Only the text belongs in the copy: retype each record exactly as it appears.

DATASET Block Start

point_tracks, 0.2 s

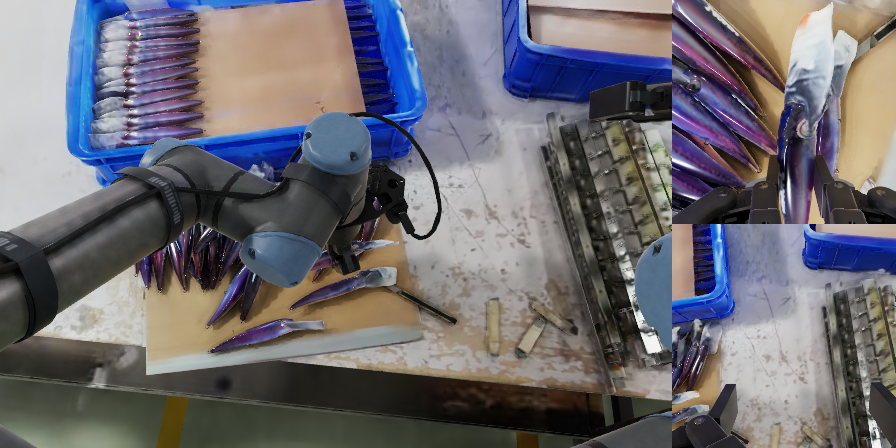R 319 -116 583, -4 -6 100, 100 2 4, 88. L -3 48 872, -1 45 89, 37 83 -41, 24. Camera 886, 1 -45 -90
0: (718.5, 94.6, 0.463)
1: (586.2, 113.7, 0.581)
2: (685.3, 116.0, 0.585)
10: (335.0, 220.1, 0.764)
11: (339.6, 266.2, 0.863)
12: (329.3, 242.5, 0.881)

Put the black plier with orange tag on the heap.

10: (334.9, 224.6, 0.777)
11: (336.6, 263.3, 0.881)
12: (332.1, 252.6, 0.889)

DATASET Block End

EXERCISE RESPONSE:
point_tracks, 0.2 s

R 319 -116 583, -4 -6 100, 100 2 4, 88. L -3 48 872, -1 45 89, 37 83 -41, 24. Camera 886, 1 -45 -90
0: (718.5, 94.6, 0.463)
1: (586.2, 113.7, 0.581)
2: (685.3, 116.0, 0.585)
10: (335.0, 220.1, 0.764)
11: (339.6, 266.2, 0.863)
12: (329.3, 242.5, 0.881)

Put the black plier with orange tag on the heap.

10: (334.9, 224.6, 0.777)
11: (336.6, 263.3, 0.881)
12: (332.1, 252.6, 0.889)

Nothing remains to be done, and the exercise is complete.